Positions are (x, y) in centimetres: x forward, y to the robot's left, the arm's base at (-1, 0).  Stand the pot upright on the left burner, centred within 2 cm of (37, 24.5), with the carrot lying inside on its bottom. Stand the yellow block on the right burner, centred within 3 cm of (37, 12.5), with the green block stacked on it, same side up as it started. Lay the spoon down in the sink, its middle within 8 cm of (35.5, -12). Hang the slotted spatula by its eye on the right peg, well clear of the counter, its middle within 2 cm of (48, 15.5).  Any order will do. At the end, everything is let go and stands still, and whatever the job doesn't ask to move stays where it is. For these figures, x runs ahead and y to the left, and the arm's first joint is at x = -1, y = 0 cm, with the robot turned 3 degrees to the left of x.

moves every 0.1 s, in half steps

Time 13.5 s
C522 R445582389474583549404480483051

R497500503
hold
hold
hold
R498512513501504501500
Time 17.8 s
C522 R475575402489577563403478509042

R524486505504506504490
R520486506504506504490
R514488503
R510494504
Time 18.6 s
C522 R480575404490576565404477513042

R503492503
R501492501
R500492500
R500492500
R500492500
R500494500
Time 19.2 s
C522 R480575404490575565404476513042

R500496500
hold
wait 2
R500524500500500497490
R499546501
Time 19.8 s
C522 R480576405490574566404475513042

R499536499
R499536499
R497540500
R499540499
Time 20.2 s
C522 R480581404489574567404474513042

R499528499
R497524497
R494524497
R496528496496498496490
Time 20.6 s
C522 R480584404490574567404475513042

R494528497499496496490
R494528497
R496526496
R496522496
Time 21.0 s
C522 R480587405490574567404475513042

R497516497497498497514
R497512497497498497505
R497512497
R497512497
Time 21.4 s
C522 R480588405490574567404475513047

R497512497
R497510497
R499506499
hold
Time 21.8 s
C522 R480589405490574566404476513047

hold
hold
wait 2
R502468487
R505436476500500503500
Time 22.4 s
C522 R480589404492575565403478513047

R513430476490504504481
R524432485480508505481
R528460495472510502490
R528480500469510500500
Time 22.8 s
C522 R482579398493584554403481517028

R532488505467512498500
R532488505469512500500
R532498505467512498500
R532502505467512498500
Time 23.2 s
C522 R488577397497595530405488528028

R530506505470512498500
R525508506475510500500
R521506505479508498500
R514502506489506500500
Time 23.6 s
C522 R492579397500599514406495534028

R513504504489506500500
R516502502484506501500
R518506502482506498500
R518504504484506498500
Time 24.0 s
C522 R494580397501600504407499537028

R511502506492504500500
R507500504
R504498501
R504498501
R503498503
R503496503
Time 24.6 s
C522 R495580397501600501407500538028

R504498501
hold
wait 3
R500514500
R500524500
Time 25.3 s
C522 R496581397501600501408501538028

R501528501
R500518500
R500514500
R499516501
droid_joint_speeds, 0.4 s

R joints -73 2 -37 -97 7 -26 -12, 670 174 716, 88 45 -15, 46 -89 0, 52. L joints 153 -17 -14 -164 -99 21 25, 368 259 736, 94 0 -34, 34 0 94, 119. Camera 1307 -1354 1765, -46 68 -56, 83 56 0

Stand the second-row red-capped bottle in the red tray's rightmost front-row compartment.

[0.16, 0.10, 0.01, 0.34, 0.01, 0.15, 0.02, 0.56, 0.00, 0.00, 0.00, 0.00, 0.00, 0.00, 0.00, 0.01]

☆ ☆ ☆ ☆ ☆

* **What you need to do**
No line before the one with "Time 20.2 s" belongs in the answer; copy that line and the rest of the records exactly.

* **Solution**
Time 20.2 s
C522 R480581404489574567404474513042

R499528499
R497524497
R494524497
R496528496496498496490
Time 20.6 s
C522 R480584404490574567404475513042

R494528497499496496490
R494528497
R496526496
R496522496
Time 21.0 s
C522 R480587405490574567404475513042

R497516497497498497514
R497512497497498497505
R497512497
R497512497
Time 21.4 s
C522 R480588405490574567404475513047

R497512497
R497510497
R499506499
hold
Time 21.8 s
C522 R480589405490574566404476513047

hold
hold
wait 2
R502468487
R505436476500500503500
Time 22.4 s
C522 R480589404492575565403478513047

R513430476490504504481
R524432485480508505481
R528460495472510502490
R528480500469510500500
Time 22.8 s
C522 R482579398493584554403481517028

R532488505467512498500
R532488505469512500500
R532498505467512498500
R532502505467512498500
Time 23.2 s
C522 R488577397497595530405488528028

R530506505470512498500
R525508506475510500500
R521506505479508498500
R514502506489506500500
Time 23.6 s
C522 R492579397500599514406495534028

R513504504489506500500
R516502502484506501500
R518506502482506498500
R518504504484506498500
Time 24.0 s
C522 R494580397501600504407499537028

R511502506492504500500
R507500504
R504498501
R504498501
R503498503
R503496503
Time 24.6 s
C522 R495580397501600501407500538028

R504498501
hold
wait 3
R500514500
R500524500
Time 25.3 s
C522 R496581397501600501408501538028

R501528501
R500518500
R500514500
R499516501
droid_joint_speeds, 0.4 s

R joints -73 2 -37 -97 7 -26 -12, 670 174 716, 88 45 -15, 46 -89 0, 52. L joints 153 -17 -14 -164 -99 21 25, 368 259 736, 94 0 -34, 34 0 94, 119. Camera 1307 -1354 1765, -46 68 -56, 83 56 0

Stand the second-row red-capped bottle in the red tray's rightmost front-row compartment.

[0.16, 0.10, 0.01, 0.34, 0.01, 0.15, 0.02, 0.56, 0.00, 0.00, 0.00, 0.00, 0.00, 0.00, 0.00, 0.01]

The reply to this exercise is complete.